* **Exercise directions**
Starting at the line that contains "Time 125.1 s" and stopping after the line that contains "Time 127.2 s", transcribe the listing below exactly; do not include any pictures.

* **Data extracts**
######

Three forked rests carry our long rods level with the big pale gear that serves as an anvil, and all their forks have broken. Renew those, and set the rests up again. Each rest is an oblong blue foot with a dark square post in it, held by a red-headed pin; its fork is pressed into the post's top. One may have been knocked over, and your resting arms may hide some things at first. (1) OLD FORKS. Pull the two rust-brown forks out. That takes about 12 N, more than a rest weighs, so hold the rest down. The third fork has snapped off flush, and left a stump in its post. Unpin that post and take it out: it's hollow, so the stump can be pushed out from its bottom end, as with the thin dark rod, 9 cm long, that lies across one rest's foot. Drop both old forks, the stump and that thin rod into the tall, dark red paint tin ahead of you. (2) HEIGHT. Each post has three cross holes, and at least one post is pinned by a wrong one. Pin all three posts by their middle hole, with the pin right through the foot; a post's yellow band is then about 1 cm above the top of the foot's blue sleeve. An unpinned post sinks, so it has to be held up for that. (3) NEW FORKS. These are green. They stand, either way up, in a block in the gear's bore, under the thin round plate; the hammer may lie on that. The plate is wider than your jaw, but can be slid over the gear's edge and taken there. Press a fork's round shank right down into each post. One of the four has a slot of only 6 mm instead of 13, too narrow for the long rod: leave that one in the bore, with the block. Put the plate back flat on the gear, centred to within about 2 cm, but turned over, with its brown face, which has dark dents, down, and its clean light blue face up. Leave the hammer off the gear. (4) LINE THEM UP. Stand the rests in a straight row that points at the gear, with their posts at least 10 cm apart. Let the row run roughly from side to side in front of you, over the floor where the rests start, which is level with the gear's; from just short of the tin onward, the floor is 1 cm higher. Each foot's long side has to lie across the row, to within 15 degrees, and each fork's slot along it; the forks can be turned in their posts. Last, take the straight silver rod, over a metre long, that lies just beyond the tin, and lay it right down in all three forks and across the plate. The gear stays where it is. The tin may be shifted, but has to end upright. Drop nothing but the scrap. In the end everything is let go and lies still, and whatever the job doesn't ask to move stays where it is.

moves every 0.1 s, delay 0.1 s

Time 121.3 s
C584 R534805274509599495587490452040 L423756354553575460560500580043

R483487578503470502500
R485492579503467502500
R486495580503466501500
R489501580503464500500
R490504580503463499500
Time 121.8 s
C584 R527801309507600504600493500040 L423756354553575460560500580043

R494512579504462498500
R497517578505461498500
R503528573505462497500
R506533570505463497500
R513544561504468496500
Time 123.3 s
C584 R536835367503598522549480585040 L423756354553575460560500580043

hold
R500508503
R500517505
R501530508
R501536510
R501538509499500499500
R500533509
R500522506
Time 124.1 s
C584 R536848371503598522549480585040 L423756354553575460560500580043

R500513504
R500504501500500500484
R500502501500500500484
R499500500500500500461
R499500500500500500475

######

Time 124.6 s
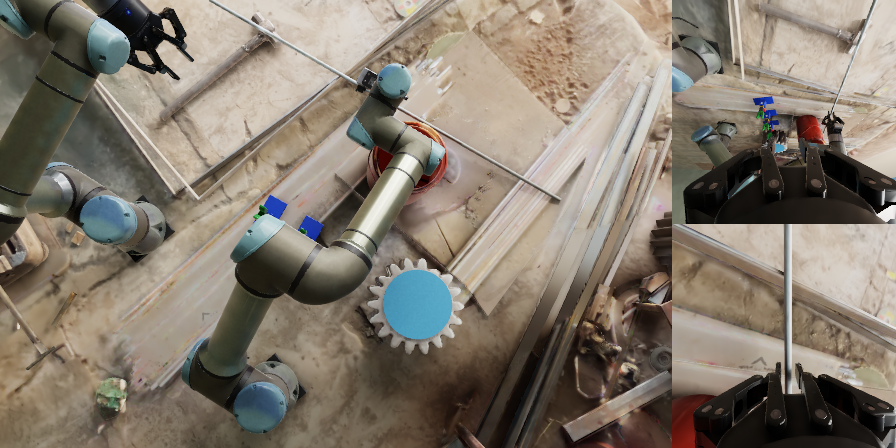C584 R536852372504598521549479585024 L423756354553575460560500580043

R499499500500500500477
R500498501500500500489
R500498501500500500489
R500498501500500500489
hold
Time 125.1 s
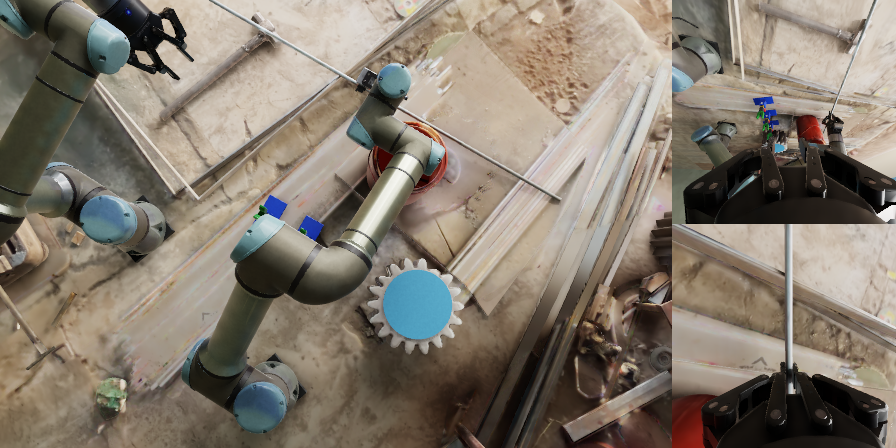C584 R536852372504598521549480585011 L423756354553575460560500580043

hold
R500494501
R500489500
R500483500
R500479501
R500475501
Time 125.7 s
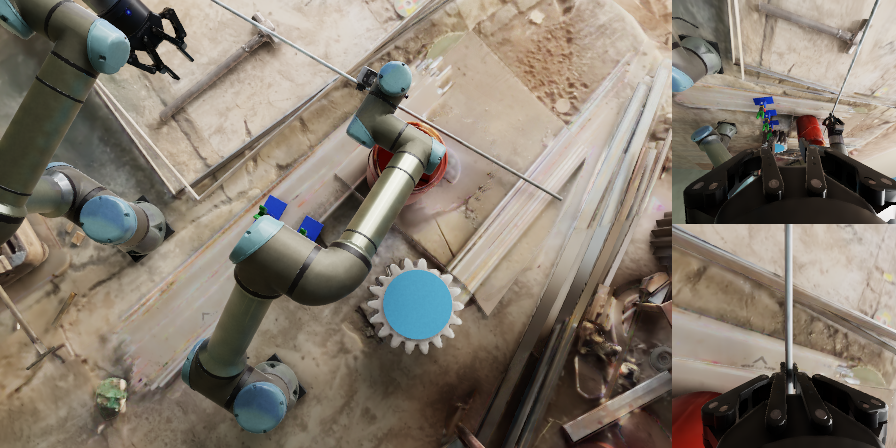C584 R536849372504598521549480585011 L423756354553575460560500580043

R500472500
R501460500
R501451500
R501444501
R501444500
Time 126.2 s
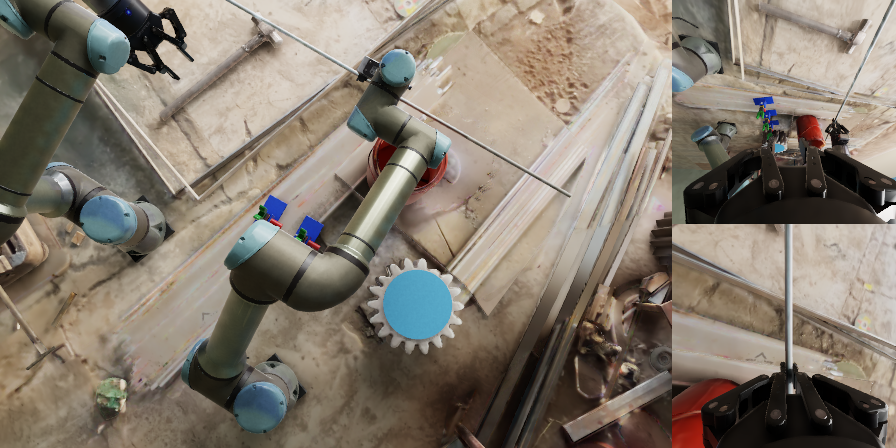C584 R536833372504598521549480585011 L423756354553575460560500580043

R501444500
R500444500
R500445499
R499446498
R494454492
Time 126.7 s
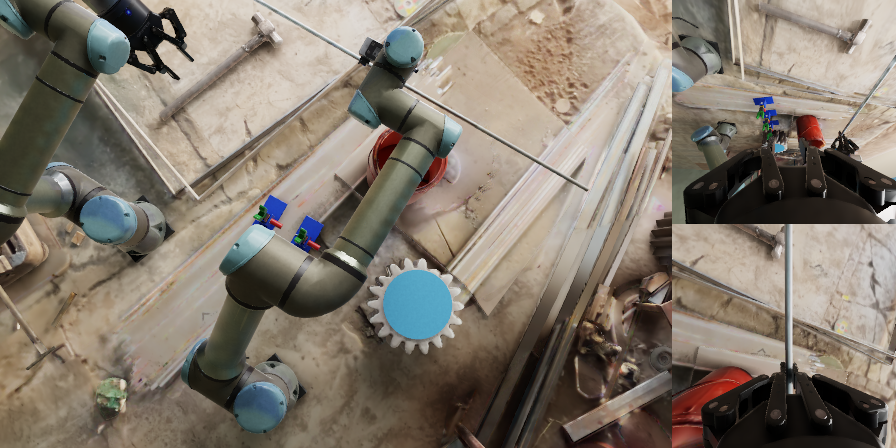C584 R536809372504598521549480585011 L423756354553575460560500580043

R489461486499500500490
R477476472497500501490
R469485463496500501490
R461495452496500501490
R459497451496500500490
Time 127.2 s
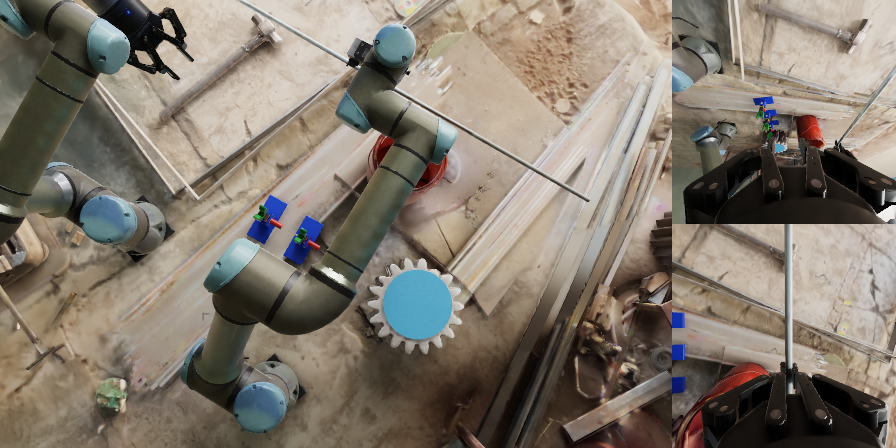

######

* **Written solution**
Time 125.1 s
C584 R536852372504598521549480585011 L423756354553575460560500580043

hold
R500494501
R500489500
R500483500
R500479501
R500475501
Time 125.7 s
C584 R536849372504598521549480585011 L423756354553575460560500580043

R500472500
R501460500
R501451500
R501444501
R501444500
Time 126.2 s
C584 R536833372504598521549480585011 L423756354553575460560500580043

R501444500
R500444500
R500445499
R499446498
R494454492
Time 126.7 s
C584 R536809372504598521549480585011 L423756354553575460560500580043

R489461486499500500490
R477476472497500501490
R469485463496500501490
R461495452496500501490
R459497451496500500490
Time 127.2 s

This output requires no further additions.